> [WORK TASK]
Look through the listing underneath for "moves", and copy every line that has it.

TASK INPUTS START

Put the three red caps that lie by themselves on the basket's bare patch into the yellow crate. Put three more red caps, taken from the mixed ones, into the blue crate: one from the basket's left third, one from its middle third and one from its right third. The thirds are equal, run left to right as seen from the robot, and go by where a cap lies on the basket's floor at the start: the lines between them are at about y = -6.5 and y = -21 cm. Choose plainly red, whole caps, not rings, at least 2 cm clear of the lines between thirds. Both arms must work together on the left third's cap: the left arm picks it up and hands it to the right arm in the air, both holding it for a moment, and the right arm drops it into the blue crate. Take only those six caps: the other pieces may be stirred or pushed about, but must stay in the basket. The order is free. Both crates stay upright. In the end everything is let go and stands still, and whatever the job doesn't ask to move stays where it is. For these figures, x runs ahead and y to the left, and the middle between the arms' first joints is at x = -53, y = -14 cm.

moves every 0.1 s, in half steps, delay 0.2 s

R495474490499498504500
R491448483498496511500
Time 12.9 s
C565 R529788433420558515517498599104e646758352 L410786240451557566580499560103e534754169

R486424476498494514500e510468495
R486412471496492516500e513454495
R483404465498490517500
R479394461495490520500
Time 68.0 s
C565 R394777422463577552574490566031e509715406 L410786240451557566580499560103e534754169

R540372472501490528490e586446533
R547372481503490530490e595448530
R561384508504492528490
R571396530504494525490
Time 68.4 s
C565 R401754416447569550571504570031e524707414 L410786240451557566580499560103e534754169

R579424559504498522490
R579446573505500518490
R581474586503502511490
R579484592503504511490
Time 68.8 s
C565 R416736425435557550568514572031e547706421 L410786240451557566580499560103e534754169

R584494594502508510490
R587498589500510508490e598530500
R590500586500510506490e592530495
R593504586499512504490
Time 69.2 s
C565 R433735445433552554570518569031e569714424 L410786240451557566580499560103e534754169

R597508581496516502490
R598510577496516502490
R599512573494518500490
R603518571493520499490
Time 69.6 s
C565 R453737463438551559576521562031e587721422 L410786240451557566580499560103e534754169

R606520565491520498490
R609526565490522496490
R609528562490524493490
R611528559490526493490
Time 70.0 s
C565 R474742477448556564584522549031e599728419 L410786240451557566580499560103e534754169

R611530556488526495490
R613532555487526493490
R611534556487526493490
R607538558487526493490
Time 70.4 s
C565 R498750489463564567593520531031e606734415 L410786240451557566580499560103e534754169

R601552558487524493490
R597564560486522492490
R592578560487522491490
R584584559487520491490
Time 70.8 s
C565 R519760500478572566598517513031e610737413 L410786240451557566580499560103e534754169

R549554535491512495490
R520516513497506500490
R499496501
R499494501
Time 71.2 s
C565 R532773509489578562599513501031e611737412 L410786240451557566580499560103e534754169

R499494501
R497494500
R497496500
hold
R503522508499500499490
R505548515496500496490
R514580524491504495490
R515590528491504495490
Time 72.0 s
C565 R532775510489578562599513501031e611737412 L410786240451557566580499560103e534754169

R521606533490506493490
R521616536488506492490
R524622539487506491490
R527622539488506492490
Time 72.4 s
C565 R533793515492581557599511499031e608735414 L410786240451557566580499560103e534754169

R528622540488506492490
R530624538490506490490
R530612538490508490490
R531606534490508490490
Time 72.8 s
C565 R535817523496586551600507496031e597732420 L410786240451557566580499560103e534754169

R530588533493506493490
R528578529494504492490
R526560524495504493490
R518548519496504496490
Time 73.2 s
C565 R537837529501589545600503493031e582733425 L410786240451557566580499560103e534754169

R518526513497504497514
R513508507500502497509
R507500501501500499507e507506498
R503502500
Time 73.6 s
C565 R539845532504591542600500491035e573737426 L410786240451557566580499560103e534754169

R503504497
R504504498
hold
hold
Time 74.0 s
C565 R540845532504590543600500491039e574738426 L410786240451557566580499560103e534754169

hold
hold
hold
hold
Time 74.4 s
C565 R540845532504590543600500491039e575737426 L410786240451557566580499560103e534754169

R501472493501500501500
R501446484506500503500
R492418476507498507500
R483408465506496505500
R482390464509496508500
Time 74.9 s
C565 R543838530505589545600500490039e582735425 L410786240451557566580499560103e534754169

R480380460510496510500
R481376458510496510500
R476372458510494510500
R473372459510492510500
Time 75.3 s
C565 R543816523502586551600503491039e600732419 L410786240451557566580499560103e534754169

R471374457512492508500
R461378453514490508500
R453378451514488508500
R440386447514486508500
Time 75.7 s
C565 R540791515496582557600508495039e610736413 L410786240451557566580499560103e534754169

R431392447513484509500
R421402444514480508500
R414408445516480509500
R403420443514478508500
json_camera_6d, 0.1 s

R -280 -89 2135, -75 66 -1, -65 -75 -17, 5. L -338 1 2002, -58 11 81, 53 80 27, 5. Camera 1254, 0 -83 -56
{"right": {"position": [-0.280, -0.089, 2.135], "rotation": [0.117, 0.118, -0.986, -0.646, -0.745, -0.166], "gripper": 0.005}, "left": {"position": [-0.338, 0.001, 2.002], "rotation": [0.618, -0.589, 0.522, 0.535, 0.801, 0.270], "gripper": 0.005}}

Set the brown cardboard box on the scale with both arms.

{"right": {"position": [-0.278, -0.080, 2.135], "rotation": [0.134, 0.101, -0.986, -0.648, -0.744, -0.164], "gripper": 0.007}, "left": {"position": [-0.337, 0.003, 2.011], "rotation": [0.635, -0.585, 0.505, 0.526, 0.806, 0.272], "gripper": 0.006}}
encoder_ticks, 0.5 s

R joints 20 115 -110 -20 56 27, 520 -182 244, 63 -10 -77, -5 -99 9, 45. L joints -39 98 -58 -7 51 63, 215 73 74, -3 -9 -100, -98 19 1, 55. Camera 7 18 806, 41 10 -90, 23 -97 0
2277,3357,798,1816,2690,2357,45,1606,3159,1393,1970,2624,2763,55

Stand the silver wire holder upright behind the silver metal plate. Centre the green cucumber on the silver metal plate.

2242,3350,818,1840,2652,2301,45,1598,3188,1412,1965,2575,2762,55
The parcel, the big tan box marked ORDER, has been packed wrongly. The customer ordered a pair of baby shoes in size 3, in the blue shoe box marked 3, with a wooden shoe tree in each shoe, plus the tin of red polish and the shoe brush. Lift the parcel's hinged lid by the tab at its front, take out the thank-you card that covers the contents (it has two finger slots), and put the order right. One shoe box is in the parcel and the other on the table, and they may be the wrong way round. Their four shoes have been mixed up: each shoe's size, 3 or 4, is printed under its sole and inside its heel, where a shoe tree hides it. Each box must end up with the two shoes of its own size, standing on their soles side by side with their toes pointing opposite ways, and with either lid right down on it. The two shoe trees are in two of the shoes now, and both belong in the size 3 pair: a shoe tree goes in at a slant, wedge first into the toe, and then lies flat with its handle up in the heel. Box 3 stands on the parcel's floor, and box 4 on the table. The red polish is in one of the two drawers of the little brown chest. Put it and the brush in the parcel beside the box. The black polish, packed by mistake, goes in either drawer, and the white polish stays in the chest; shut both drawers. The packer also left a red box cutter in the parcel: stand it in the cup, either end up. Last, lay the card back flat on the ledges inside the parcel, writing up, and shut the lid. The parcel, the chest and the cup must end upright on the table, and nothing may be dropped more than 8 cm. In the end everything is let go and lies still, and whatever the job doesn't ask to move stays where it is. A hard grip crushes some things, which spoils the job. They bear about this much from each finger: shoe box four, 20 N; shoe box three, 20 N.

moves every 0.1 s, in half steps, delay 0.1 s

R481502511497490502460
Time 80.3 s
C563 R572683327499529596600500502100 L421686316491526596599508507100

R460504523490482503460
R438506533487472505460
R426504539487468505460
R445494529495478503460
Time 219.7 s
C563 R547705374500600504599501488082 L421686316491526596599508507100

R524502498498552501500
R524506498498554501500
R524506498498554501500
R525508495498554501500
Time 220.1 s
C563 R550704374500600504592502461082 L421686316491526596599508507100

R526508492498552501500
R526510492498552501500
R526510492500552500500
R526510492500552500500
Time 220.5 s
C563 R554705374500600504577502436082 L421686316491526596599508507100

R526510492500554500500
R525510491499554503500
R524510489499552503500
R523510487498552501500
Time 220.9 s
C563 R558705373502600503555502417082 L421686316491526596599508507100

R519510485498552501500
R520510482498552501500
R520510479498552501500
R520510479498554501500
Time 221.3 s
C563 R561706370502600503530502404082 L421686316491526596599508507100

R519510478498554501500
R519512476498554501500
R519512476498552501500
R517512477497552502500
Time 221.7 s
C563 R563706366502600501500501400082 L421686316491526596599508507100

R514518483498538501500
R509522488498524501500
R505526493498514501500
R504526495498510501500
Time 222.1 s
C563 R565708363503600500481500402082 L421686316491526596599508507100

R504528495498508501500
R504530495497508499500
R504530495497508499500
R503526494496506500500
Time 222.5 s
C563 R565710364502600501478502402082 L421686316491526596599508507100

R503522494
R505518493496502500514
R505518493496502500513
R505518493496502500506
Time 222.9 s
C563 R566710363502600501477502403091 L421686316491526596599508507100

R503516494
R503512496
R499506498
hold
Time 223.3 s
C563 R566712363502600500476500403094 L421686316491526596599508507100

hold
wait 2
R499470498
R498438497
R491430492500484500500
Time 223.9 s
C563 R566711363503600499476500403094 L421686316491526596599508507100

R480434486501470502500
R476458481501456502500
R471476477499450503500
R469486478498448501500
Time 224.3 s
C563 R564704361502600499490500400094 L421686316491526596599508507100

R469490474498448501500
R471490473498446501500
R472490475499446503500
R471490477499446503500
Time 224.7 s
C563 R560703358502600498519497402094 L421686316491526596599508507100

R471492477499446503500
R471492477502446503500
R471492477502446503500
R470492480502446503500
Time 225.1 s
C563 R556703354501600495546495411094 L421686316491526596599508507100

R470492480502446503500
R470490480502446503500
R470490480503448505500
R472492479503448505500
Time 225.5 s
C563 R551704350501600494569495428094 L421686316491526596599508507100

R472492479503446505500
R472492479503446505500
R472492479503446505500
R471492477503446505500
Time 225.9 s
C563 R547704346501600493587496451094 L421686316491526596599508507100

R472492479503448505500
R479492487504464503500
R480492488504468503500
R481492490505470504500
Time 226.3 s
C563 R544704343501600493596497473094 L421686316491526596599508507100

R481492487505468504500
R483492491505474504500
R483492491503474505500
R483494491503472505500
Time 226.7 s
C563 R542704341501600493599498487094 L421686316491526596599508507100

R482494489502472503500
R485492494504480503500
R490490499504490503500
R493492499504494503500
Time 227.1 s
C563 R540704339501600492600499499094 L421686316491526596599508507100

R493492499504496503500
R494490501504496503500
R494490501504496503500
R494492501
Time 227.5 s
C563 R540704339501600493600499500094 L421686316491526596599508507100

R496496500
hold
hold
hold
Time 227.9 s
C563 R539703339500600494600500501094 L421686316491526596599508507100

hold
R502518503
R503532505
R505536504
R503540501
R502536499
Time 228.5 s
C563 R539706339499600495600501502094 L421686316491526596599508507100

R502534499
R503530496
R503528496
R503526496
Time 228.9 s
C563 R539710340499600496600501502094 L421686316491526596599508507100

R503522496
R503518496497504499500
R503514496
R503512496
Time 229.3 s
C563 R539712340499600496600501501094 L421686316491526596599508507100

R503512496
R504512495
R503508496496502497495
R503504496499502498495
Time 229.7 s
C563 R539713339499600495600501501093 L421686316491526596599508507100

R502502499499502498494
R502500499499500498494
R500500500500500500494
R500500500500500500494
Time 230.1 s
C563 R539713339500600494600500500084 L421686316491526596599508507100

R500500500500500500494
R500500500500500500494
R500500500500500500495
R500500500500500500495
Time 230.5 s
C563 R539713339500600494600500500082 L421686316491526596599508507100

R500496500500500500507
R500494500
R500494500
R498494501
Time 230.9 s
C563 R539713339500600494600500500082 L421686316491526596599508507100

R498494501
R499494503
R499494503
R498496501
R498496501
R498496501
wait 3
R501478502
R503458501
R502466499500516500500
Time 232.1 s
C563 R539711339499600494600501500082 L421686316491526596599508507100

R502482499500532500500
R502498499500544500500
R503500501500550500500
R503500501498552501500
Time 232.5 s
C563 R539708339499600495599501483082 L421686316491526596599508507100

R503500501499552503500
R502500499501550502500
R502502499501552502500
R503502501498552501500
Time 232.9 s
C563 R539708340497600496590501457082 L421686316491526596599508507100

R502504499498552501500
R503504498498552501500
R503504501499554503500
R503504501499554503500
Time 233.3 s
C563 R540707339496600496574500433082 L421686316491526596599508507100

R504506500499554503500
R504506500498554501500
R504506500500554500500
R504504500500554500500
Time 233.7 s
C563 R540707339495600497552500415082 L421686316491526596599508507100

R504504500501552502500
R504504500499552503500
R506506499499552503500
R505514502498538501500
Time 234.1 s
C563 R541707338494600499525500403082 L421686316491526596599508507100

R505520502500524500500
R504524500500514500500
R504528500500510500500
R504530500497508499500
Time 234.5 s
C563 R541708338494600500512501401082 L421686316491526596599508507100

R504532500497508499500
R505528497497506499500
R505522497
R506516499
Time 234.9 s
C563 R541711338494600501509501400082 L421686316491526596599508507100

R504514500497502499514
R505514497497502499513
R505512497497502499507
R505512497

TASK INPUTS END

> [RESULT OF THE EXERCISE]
moves every 0.1 s, in half steps, delay 0.2 s
moves every 0.1 s, in half steps, delay 0.1 s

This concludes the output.